A rooftop PV system is a thirty-year commitment bolted to a roof that may not have thirty years left. That mismatch is the single most expensive mistake we see on commercial solar projects across Dallas, and it is the reason we ask owners to talk to a roofer before they talk to a panel salesperson. Once an array is energized over a warehouse off Regal Row or a distribution building in the Pinnacle Park area, the membrane underneath is effectively sealed off from easy repair. If that membrane gives out in year eight, every rail, module, and ballast block has to be disconnected, lifted, staged, and reset after a new roof goes down. We have priced those removal-and-reinstall jobs, and the array handling alone routinely runs into six figures on the larger logistics roofs along the LBJ and Stemmons corridors.

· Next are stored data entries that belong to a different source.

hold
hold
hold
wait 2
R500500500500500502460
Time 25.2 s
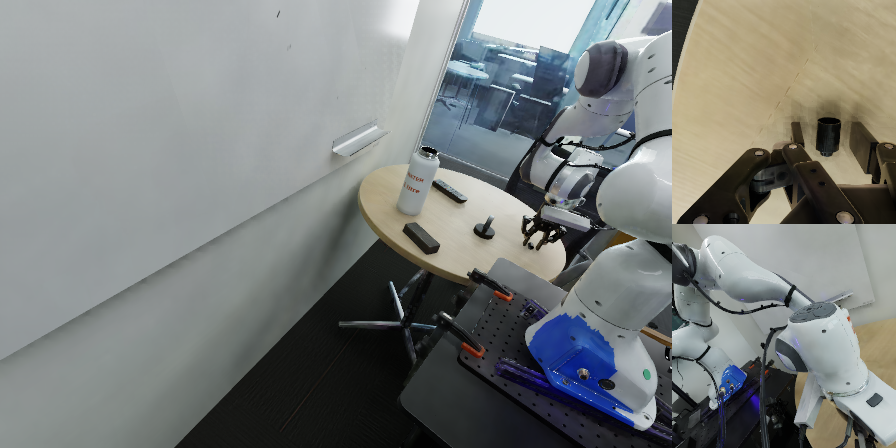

We work the roofing half of these projects. The solar EPC the owner hires handles the modules, inverters, and electrical interconnection; we make sure the assembly carrying all of it is detailed, sequenced, and warranted so neither system shortens the life of the other. That division of labor is exactly why coordination matters so much, and it is what this page is about.
Before we discuss racking or layout, we put eyes and core cuts on the existing roof and give the owner a defensible estimate of remaining service life. Everything downstream depends on that number.
This is a roofing judgment, not a solar one, and it is the part of the project a panel vendor is least equipped to call.
The flat-roof inventory here is enormous and underused. Acres of low-slope membrane sit over the Great Southwest Industrial District in Grand Prairie, the I-20 and I-35E logistics product, and the office and flex roofs around Las Colinas and the Telecom Corridor in Richardson. Many of these buildings run heavy daytime loads, refrigeration, manufacturing, server rooms, and that demand profile lines up neatly with peak rooftop production. Add the federal investment tax credit, accelerated depreciation, and the demand-charge structure on Oncor-served commercial accounts, and the payback math gets attractive. But every bit of that math collapses if the roof has to come out early, which is why we keep dragging the conversation back to membrane condition.
There are two attachment philosophies on a low-slope commercial roof, and each loads the membrane differently.
Ballast trays and concrete blocks hold the array by weight alone and leave the membrane unpunctured, which is why they dominate on flat Dallas roofs. The constraint is dead load. Panels, rails, and ballast add up fast, and a lot of the older tilt-wall and bar-joist structures in this market were never engineered with much reserve capacity. A structural review has to confirm the building can carry it. We also verify the slip sheets and protection pads can absorb the concentrated point loads under each ballast foot without abrading the membrane over years of thermal movement.
When uplift or a weight-limited structure rules out ballast, the array gets bolted down, and every racking foot becomes a roof penetration. North Texas wind events are real, and a tilted array behaves like a sail, so uplift on both the attachments and the roof perimeter is a genuine engineering concern, not a formality. Each anchor has to land in the structural deck rather than the membrane alone, get flashed to the membrane manufacturer's published detail, and be capable of the uplift the array will actually generate. A foot set in a generic pitch pan instead of a proper flashed curb is a leak that surfaces the first time wind drives rain horizontally across the roof.
The DC and AC runs from the array down to the electrical room cross the membrane too, and this is where roofer and installer coordination breaks down most often. Conduit laid flat on a membrane chews through it; penetrations that the electrician boots himself instead of letting the roofer detail become chronic drips. We map routing and penetration points with the solar crew before any wire is pulled, and we flash those crossings ourselves so they sit inside the roof warranty rather than outside it.
Membrane chemistry decides what can touch it. A white reflective TPO or PVC sheet is the usual host under a Dallas array because the cooler surface helps module output and drops the building's heat gain, but not every walk pad, adhesive, or racking component is compatible with PVC, and the wrong product against that sheet can plasticize or degrade it. We confirm compatibility before anything is specified.